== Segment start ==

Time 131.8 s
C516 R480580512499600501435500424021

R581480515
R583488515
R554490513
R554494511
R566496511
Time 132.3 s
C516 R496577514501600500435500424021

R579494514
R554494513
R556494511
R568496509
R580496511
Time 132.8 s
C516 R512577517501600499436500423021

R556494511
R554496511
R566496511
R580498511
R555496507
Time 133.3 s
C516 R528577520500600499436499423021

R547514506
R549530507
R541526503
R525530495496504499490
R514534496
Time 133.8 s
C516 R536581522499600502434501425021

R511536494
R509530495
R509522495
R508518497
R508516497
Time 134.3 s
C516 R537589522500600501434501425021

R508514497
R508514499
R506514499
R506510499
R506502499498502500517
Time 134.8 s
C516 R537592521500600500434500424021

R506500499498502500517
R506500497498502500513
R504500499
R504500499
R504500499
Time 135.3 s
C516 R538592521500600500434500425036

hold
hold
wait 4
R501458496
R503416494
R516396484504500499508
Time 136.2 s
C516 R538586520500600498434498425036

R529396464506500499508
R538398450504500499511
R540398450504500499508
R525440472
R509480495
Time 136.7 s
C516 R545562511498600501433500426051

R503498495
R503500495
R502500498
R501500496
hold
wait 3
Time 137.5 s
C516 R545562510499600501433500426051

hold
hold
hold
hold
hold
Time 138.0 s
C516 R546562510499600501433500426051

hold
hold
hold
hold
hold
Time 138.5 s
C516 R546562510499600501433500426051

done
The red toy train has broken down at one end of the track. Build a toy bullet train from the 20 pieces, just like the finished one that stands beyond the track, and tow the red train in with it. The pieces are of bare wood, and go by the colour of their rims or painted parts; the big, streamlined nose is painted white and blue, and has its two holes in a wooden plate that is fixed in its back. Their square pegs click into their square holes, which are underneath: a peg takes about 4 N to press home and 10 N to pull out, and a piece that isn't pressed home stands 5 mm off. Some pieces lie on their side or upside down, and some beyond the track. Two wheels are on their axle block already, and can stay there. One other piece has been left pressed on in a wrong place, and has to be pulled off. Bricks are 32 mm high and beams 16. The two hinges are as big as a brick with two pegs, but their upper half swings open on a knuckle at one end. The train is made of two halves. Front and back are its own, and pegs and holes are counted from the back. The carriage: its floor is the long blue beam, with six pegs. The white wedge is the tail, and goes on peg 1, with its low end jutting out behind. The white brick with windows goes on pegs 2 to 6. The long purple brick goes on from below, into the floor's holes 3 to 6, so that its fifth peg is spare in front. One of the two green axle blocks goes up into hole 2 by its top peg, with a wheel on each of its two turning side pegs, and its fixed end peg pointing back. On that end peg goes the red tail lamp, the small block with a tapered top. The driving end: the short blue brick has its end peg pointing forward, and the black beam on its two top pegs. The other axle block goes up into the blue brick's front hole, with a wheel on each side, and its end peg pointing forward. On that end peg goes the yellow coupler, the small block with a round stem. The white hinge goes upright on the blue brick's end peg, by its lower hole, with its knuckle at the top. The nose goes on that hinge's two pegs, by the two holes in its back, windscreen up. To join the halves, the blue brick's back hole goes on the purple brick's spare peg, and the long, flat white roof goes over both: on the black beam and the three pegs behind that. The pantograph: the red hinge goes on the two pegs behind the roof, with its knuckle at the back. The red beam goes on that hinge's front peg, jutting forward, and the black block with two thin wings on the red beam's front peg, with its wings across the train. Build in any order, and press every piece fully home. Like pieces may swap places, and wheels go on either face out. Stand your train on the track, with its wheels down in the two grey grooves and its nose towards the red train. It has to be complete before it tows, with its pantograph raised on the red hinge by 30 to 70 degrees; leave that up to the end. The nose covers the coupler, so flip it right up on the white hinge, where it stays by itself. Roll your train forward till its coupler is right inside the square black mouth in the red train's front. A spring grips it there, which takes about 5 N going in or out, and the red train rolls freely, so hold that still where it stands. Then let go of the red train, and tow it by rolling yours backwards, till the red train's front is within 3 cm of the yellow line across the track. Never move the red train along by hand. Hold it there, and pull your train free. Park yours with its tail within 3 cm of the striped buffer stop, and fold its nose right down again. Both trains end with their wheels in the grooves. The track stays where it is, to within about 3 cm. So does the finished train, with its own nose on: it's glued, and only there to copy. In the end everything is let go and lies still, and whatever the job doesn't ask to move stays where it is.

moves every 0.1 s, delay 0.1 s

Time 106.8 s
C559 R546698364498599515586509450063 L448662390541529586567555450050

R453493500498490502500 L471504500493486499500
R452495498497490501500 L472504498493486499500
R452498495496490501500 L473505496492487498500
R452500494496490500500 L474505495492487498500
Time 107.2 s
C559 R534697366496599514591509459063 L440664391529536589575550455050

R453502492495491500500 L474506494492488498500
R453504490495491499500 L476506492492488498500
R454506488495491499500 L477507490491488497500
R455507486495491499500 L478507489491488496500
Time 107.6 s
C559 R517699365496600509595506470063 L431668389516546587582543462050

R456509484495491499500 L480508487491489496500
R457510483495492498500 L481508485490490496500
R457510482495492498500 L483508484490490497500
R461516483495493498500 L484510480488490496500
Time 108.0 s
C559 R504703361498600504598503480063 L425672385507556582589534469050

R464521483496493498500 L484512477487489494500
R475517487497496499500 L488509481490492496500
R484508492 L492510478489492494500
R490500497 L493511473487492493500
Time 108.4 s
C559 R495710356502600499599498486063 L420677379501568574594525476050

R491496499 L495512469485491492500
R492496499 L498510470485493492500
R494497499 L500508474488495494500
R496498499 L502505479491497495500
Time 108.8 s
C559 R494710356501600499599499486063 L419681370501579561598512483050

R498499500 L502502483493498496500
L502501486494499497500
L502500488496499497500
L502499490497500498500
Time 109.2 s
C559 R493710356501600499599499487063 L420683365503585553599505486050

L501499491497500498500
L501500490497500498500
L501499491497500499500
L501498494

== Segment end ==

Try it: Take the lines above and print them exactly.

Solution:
Time 131.8 s
C516 R480580512499600501435500424021

R581480515
R583488515
R554490513
R554494511
R566496511
Time 132.3 s
C516 R496577514501600500435500424021

R579494514
R554494513
R556494511
R568496509
R580496511
Time 132.8 s
C516 R512577517501600499436500423021

R556494511
R554496511
R566496511
R580498511
R555496507
Time 133.3 s
C516 R528577520500600499436499423021

R547514506
R549530507
R541526503
R525530495496504499490
R514534496
Time 133.8 s
C516 R536581522499600502434501425021

R511536494
R509530495
R509522495
R508518497
R508516497
Time 134.3 s
C516 R537589522500600501434501425021

R508514497
R508514499
R506514499
R506510499
R506502499498502500517
Time 134.8 s
C516 R537592521500600500434500424021

R506500499498502500517
R506500497498502500513
R504500499
R504500499
R504500499
Time 135.3 s
C516 R538592521500600500434500425036

hold
hold
wait 4
R501458496
R503416494
R516396484504500499508
Time 136.2 s
C516 R538586520500600498434498425036

R529396464506500499508
R538398450504500499511
R540398450504500499508
R525440472
R509480495
Time 136.7 s
C516 R545562511498600501433500426051

R503498495
R503500495
R502500498
R501500496
hold
wait 3
Time 137.5 s
C516 R545562510499600501433500426051

hold
hold
hold
hold
hold
Time 138.0 s
C516 R546562510499600501433500426051

hold
hold
hold
hold
hold
Time 138.5 s
C516 R546562510499600501433500426051

done
The red toy train has broken down at one end of the track. Build a toy bullet train from the 20 pieces, just like the finished one that stands beyond the track, and tow the red train in with it. The pieces are of bare wood, and go by the colour of their rims or painted parts; the big, streamlined nose is painted white and blue, and has its two holes in a wooden plate that is fixed in its back. Their square pegs click into their square holes, which are underneath: a peg takes about 4 N to press home and 10 N to pull out, and a piece that isn't pressed home stands 5 mm off. Some pieces lie on their side or upside down, and some beyond the track. Two wheels are on their axle block already, and can stay there. One other piece has been left pressed on in a wrong place, and has to be pulled off. Bricks are 32 mm high and beams 16. The two hinges are as big as a brick with two pegs, but their upper half swings open on a knuckle at one end. The train is made of two halves. Front and back are its own, and pegs and holes are counted from the back. The carriage: its floor is the long blue beam, with six pegs. The white wedge is the tail, and goes on peg 1, with its low end jutting out behind. The white brick with windows goes on pegs 2 to 6. The long purple brick goes on from below, into the floor's holes 3 to 6, so that its fifth peg is spare in front. One of the two green axle blocks goes up into hole 2 by its top peg, with a wheel on each of its two turning side pegs, and its fixed end peg pointing back. On that end peg goes the red tail lamp, the small block with a tapered top. The driving end: the short blue brick has its end peg pointing forward, and the black beam on its two top pegs. The other axle block goes up into the blue brick's front hole, with a wheel on each side, and its end peg pointing forward. On that end peg goes the yellow coupler, the small block with a round stem. The white hinge goes upright on the blue brick's end peg, by its lower hole, with its knuckle at the top. The nose goes on that hinge's two pegs, by the two holes in its back, windscreen up. To join the halves, the blue brick's back hole goes on the purple brick's spare peg, and the long, flat white roof goes over both: on the black beam and the three pegs behind that. The pantograph: the red hinge goes on the two pegs behind the roof, with its knuckle at the back. The red beam goes on that hinge's front peg, jutting forward, and the black block with two thin wings on the red beam's front peg, with its wings across the train. Build in any order, and press every piece fully home. Like pieces may swap places, and wheels go on either face out. Stand your train on the track, with its wheels down in the two grey grooves and its nose towards the red train. It has to be complete before it tows, with its pantograph raised on the red hinge by 30 to 70 degrees; leave that up to the end. The nose covers the coupler, so flip it right up on the white hinge, where it stays by itself. Roll your train forward till its coupler is right inside the square black mouth in the red train's front. A spring grips it there, which takes about 5 N going in or out, and the red train rolls freely, so hold that still where it stands. Then let go of the red train, and tow it by rolling yours backwards, till the red train's front is within 3 cm of the yellow line across the track. Never move the red train along by hand. Hold it there, and pull your train free. Park yours with its tail within 3 cm of the striped buffer stop, and fold its nose right down again. Both trains end with their wheels in the grooves. The track stays where it is, to within about 3 cm. So does the finished train, with its own nose on: it's glued, and only there to copy. In the end everything is let go and lies still, and whatever the job doesn't ask to move stays where it is.

moves every 0.1 s, delay 0.1 s

Time 106.8 s
C559 R546698364498599515586509450063 L448662390541529586567555450050

R453493500498490502500 L471504500493486499500
R452495498497490501500 L472504498493486499500
R452498495496490501500 L473505496492487498500
R452500494496490500500 L474505495492487498500
Time 107.2 s
C559 R534697366496599514591509459063 L440664391529536589575550455050

R453502492495491500500 L474506494492488498500
R453504490495491499500 L476506492492488498500
R454506488495491499500 L477507490491488497500
R455507486495491499500 L478507489491488496500
Time 107.6 s
C559 R517699365496600509595506470063 L431668389516546587582543462050

R456509484495491499500 L480508487491489496500
R457510483495492498500 L481508485490490496500
R457510482495492498500 L483508484490490497500
R461516483495493498500 L484510480488490496500
Time 108.0 s
C559 R504703361498600504598503480063 L425672385507556582589534469050

R464521483496493498500 L484512477487489494500
R475517487497496499500 L488509481490492496500
R484508492 L492510478489492494500
R490500497 L493511473487492493500
Time 108.4 s
C559 R495710356502600499599498486063 L420677379501568574594525476050

R491496499 L495512469485491492500
R492496499 L498510470485493492500
R494497499 L500508474488495494500
R496498499 L502505479491497495500
Time 108.8 s
C559 R494710356501600499599499486063 L419681370501579561598512483050

R498499500 L502502483493498496500
L502501486494499497500
L502500488496499497500
L502499490497500498500
Time 109.2 s
C559 R493710356501600499599499487063 L420683365503585553599505486050

L501499491497500498500
L501500490497500498500
L501499491497500499500
L501498494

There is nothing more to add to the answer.